Die Freude der Betriebsrentner über einen höheren Freibetrag in der Krankenversicherung ist nur kurz, denn schon 2024 fällt er – und sie zahlen dann mehr ein in die Kranken- und Pflegeversicherung.

Warum müssen Betriebsrentner volle Kranken- und Pflegebeiträge zahlen? Wer beispielsweise eine Direktversicherung hat (Metall-, Klinik- oder Chemierente), von seinem Ex-Arbeitgeber per Direktzusage Geld bekommt oder von einer Unterstützungs-, Pensionskasse/-fonds/, muss dafür die vollen Krankenkassen- und Pflegebeiträge zahlen, sprich Arbeitgeber- und den Arbeitnehmeranteil. Dank einer Gesetzesänderung 2020 gibt es einen Freibetrag, den sogenannten GKV-Betriebsrentenfreibetrag (GKV steht für gesetzliche Krankenversicherung) von zurzeit 169,75 Euro – dafür muss der Betriebsrentner keine Krankenversicherung zahlen, für alles darüber hinaus aber den vollen Beitrag.

Ab 2024 richtig gerupft

2022 war der Freibetrag bei 164,50 Euro eingefroren, erhöhte sich 2023 auf 169,75 Euro – und fällt 2024 auf 162,75 Euro wieder fast auf das Niveau bei der Einführung (159,25).

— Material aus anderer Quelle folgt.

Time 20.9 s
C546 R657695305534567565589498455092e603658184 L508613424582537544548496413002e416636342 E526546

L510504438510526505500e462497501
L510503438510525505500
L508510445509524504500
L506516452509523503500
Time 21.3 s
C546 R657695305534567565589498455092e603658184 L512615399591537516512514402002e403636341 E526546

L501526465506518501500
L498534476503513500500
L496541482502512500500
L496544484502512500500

Wie berechnet sich der Freibetrag? Der Freibetrag orientiert sich seit seiner Einführung an der sogenannten „Bezugsgröße“. Die Bezugsgröße ist das Durchschnittsentgelt der gesetzlichen Rentenversicherung im vorvergangenen Kalenderjahr – 2024 also das, was die Rentenversicherungspflichtigen 2022 verdient haben. Wegen Corona haben sie aber 2022 weniger verdient als 2021, somit sinkt auch die Bezugsgröße und damit der Freibetrag.

Für Betriebsrentner wird’s teurer

Schön blöd, weniger Freibetrag heißt mehr zahlen an die Krankenkasse. Währenddessen ist das Leben teurer geworden – 2022 lag die Inflationsrate bei 7,9 Prozent – und die Krankenkassen haben den Zusatzbeitrag auf durchschnittlich 1,6 Prozent erhöht. Sprich, Betriebsrentner werden 2024 deutlich stärker gerupft als 2023.

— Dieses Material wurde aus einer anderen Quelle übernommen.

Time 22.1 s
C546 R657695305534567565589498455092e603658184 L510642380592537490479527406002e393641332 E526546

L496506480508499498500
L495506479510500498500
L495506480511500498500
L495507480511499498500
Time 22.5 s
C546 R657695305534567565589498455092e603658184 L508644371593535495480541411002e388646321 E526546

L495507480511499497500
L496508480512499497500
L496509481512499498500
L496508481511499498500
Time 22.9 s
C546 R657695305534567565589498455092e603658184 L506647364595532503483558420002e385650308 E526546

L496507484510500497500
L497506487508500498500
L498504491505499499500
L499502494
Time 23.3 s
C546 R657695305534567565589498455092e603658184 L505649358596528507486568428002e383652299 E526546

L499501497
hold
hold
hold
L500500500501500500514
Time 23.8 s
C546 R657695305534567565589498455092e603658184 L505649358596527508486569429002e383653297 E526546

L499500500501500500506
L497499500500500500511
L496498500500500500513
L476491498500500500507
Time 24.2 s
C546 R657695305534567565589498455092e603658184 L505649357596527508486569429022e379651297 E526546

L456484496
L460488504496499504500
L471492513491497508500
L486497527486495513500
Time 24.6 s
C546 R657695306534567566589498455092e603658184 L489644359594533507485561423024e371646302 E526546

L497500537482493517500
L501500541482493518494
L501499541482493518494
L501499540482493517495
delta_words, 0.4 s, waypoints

Bezugsgröße und Freibetrag

Norbert Böttcher hat detailliert berechnet, wie sich der GKV-Betriebsrentenfreibetrag entwickelt:

Betriebsrentenfreibetrag

Was Bezugsgröße und Freibetrag miteinander zu tun haben (ab 2020 Freigrenze = Freibetrag)

 

Der 2020 eingeführte Freibetrag ist abhängig von der Bezugsgröße, der beträgt 1/20igstel dieser für die gesetzlichen Rentenversicherung ausschlaggebenden Bezugsgröße.

Freibetragsrechner

Jeder kann mit der Excel-Tabelle von Norbert Böttcher seine Kranken- und Pflegebeiträge selbst berechnen. Einfach in der Tabelle (Reiter FB-21-120) Die Zahl in den blau schattierten Feldern individuell anpassen. Hier geht’s zum Freibetragsrechner.

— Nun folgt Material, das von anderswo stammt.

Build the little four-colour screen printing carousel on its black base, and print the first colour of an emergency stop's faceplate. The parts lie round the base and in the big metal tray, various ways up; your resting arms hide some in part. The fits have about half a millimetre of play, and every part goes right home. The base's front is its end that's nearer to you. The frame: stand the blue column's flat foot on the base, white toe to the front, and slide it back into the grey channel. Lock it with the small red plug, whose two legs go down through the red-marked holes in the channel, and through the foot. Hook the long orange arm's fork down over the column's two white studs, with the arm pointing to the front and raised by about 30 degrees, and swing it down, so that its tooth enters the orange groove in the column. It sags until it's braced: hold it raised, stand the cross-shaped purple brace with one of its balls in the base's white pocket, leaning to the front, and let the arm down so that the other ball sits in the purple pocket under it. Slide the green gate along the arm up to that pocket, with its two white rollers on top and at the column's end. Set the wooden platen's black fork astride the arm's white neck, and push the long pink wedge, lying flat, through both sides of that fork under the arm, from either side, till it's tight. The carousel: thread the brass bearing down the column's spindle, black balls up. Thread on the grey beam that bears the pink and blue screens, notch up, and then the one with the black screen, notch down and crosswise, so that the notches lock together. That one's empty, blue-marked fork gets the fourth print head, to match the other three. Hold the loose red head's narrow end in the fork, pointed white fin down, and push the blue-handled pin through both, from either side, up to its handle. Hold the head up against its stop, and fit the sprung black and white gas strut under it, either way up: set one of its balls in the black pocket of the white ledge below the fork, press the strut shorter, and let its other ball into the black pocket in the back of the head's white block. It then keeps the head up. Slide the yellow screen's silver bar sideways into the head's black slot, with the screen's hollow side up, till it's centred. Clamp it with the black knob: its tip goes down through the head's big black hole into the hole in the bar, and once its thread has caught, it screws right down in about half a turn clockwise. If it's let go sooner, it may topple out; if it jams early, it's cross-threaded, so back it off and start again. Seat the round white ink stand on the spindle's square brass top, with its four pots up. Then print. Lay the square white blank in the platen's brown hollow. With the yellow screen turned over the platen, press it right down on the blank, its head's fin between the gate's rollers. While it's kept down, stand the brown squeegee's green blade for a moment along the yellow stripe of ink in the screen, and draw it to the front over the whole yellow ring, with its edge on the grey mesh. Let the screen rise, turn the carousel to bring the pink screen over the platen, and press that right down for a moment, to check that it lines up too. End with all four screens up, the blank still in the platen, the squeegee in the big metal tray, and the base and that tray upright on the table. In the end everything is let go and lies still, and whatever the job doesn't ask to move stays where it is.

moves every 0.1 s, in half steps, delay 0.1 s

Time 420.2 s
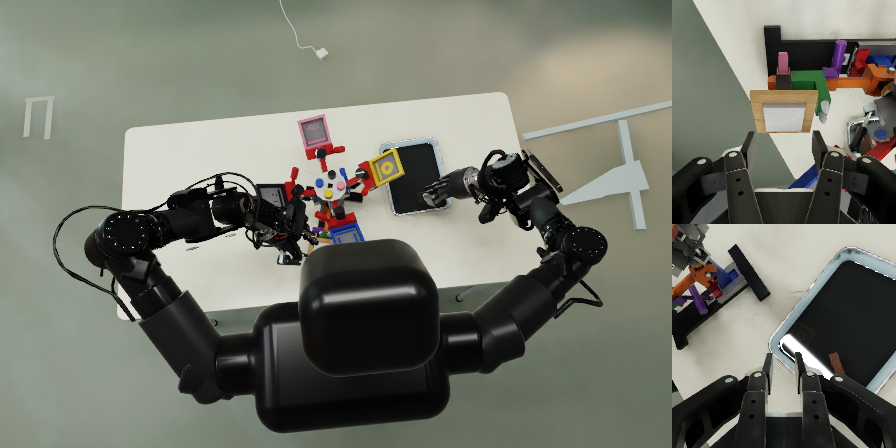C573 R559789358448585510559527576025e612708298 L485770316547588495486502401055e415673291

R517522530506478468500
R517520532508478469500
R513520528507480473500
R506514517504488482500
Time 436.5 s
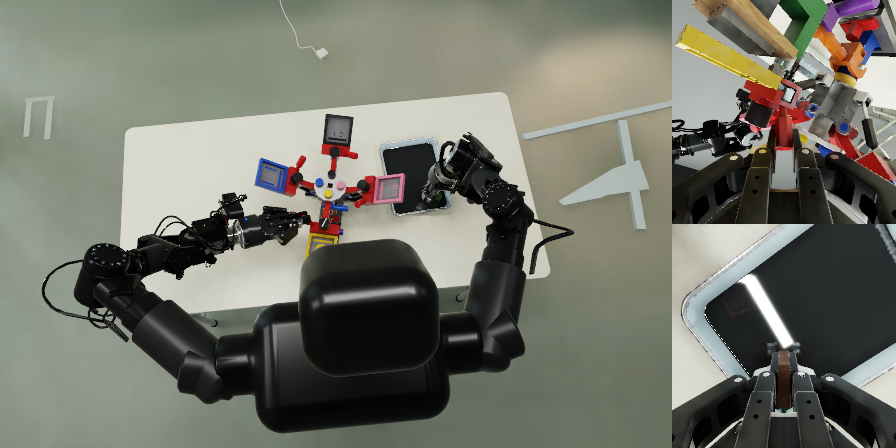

Bundeskanzler Olaf Scholz meint, das reiche ja schon, er und seine SPD seien mit dieser Maßnahme den Betroffenen weit entgegengekommen. Von Kanzler Olaf Scholz, einem Mitbegründer dieser „Abzocke“, wurde vor der Wahl 2021 zwar versprochen, diese Doppelverbeitragung abzubauen, aber solche Versprechen sind vor der Wahl schnell gemacht, aber auch ebenso schnell nach der Wahl wieder vergessen, wie sich heute zeigt. Dazu steht nichts im Koalitionsvertrag und bei Befragung der Parteien wird auf die Koalitionspartner verwiesen, die angeblich eine Veränderung blockieren. Der Wahlerfolg 2021 bestätigte das Kalkül von Olaf Scholz und brachte ihm die Kanzlerschaft ein. Auch auf Nachfragen vom Rentenexperten Matthias Birkwald (Die Linken) in der „Aktuellen Stunde“ im Bundestag zur Befragung der Bundesregierung am Mittwoch, den 25. Januar 2023, bekam der Bundestag und die Öffentlichkeit nur eine ausweichende Antwort von Scholz. Die aktuell und noch zukünftig Betroffenen sollten Scholz‘ Versprechen nicht vergessen und ihn immer wieder daran erinnern – und ihre Schlüsse daraus ziehen.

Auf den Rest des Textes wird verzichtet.